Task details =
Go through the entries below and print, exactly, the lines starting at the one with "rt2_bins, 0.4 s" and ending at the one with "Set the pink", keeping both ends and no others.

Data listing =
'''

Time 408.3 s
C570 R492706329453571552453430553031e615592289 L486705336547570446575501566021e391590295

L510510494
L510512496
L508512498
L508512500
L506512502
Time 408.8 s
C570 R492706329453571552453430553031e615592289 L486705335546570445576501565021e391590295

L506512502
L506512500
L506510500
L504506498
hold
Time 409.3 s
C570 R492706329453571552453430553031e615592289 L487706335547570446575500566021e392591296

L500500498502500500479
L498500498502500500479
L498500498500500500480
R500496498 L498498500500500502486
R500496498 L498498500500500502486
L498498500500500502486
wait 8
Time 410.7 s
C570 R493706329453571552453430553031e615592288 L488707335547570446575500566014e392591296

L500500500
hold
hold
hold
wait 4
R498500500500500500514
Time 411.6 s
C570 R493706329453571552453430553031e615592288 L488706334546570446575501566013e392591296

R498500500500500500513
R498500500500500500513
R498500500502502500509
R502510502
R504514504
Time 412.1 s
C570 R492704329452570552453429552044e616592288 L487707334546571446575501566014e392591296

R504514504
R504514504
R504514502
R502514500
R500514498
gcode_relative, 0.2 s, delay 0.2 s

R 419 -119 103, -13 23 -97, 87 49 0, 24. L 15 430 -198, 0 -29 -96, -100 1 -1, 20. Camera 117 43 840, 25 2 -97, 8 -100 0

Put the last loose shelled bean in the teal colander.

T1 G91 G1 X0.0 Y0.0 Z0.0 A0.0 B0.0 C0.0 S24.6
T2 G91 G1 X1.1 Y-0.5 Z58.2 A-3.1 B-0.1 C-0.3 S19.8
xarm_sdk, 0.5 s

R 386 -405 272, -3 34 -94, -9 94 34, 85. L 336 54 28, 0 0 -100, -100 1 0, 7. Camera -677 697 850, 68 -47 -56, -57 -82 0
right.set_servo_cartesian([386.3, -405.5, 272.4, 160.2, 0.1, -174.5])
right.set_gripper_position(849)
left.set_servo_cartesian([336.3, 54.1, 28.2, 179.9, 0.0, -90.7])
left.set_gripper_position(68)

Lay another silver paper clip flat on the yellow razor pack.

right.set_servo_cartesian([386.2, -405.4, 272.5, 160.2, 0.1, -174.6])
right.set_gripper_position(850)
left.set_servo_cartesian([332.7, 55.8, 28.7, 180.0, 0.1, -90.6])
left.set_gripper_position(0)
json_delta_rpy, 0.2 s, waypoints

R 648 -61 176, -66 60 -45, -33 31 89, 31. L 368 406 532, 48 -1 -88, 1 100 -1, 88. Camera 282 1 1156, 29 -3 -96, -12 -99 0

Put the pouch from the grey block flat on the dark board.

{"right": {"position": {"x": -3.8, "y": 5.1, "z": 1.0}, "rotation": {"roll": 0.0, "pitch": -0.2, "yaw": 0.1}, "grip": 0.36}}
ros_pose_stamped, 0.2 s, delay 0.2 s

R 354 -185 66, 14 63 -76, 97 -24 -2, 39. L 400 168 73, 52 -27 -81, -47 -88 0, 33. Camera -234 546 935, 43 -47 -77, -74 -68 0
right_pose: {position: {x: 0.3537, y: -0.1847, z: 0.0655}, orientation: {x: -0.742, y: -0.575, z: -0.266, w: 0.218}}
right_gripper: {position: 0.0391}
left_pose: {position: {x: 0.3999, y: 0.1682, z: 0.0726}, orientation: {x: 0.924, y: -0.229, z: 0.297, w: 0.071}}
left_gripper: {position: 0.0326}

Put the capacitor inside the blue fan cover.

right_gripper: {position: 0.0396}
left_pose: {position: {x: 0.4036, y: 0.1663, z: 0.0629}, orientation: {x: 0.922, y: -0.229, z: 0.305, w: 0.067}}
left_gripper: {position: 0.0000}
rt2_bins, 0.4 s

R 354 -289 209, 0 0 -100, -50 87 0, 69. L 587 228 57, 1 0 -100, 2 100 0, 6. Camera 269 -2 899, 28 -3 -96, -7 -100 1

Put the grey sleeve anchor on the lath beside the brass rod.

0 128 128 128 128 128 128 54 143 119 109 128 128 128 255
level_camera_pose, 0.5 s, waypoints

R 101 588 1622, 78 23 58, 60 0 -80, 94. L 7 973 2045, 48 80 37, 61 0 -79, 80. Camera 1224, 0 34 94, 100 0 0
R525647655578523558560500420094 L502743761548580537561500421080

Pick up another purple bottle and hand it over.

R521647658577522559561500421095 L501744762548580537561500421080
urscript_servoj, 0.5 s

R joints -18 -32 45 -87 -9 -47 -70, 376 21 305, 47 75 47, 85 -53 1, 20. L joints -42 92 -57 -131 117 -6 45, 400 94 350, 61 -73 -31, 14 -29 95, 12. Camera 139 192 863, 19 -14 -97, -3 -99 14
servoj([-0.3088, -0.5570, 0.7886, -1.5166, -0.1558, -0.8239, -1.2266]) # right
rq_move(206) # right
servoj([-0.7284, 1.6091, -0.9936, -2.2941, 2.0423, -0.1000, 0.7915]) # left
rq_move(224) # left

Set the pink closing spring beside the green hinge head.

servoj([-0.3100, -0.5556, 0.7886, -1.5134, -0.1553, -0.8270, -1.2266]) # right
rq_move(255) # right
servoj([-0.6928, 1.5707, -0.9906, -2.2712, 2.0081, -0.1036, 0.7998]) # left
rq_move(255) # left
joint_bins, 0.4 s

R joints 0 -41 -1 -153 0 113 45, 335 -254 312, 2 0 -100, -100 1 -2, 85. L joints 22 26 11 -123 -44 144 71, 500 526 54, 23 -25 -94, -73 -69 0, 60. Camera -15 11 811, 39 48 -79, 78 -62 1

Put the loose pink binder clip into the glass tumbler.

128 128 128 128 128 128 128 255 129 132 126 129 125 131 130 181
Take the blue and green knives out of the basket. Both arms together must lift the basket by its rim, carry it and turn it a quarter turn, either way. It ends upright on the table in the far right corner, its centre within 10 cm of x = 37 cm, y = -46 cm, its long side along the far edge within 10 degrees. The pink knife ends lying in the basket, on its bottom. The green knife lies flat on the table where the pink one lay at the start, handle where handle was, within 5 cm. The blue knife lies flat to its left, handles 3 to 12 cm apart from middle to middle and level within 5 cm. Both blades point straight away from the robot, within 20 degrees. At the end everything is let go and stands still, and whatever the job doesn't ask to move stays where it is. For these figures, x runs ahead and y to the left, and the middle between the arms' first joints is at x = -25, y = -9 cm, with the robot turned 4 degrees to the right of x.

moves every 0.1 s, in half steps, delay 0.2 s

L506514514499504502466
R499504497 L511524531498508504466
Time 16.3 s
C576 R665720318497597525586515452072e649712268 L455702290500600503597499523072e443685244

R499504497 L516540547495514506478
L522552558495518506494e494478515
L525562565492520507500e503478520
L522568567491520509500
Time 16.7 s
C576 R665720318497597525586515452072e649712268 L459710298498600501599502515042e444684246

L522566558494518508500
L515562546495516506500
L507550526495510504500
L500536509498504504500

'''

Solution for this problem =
rt2_bins, 0.4 s

R 354 -289 209, 0 0 -100, -50 87 0, 69. L 587 228 57, 1 0 -100, 2 100 0, 6. Camera 269 -2 899, 28 -3 -96, -7 -100 1

Put the grey sleeve anchor on the lath beside the brass rod.

0 128 128 128 128 128 128 54 143 119 109 128 128 128 255
level_camera_pose, 0.5 s, waypoints

R 101 588 1622, 78 23 58, 60 0 -80, 94. L 7 973 2045, 48 80 37, 61 0 -79, 80. Camera 1224, 0 34 94, 100 0 0
R525647655578523558560500420094 L502743761548580537561500421080

Pick up another purple bottle and hand it over.

R521647658577522559561500421095 L501744762548580537561500421080
urscript_servoj, 0.5 s

R joints -18 -32 45 -87 -9 -47 -70, 376 21 305, 47 75 47, 85 -53 1, 20. L joints -42 92 -57 -131 117 -6 45, 400 94 350, 61 -73 -31, 14 -29 95, 12. Camera 139 192 863, 19 -14 -97, -3 -99 14
servoj([-0.3088, -0.5570, 0.7886, -1.5166, -0.1558, -0.8239, -1.2266]) # right
rq_move(206) # right
servoj([-0.7284, 1.6091, -0.9936, -2.2941, 2.0423, -0.1000, 0.7915]) # left
rq_move(224) # left

Set the pink closing spring beside the green hinge head.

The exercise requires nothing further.